Learn more: How much home can you afford? Use Yahoo Finance’s Home Affordability Calculator.

Frequently asked questions about the housing market collapse

Is 2024 a good time to buy a home?

The right time to buy a home depends on your personal situation, including job stability and your attachment to a region or city. But rising home prices and mortgage rates are making it difficult for many buyers to buy a home in 2024. Additionally, with demand for homes outstripping supply, sellers still have the advantage in most markets.

How do we know if the housing market is going to collapse?

There are many indicators to watch to see if the housing market will collapse again.

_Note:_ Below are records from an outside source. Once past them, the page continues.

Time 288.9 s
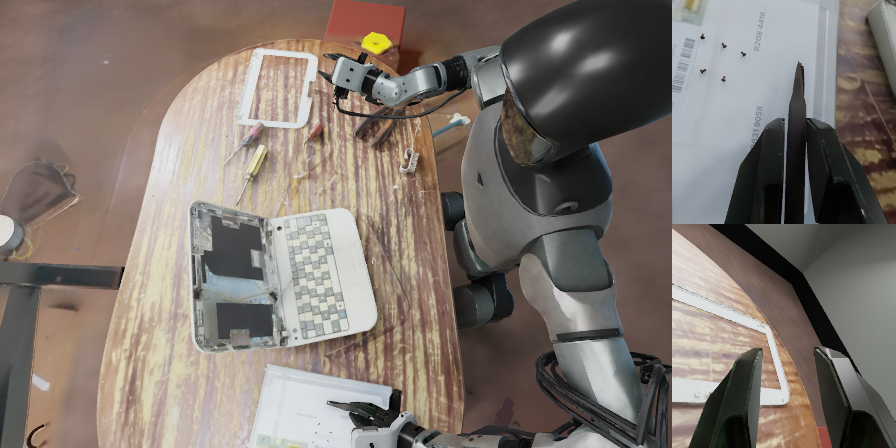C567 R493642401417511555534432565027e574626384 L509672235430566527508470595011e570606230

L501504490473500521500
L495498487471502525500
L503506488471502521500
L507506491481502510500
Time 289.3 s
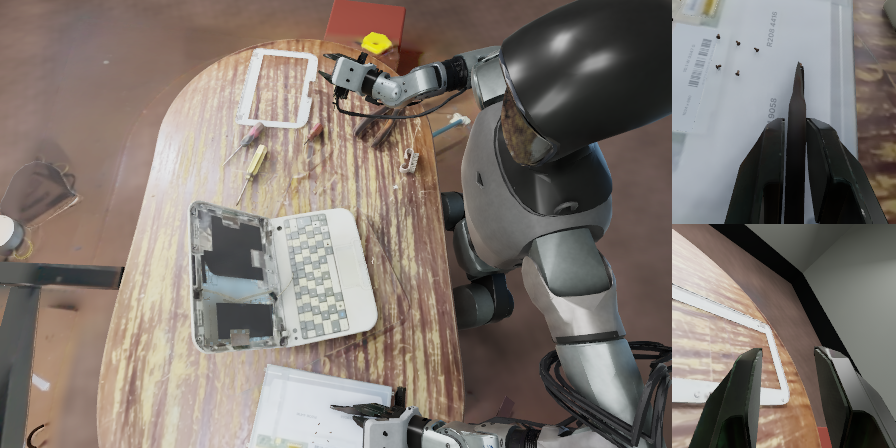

A drop in demand due to unemployment or a recession, a sudden increase in housing supply, or even a major economic downturn could signal a drop in home prices.

Will housing become affordable again soon?

The Mortgage Bankers Association predicts that mortgage rates will fall to about 6.6% by the end of 2024, slightly improving the cost of borrowing to buy a home. However, overall home affordability will remain a challenge, as home prices are expected to continue to rise.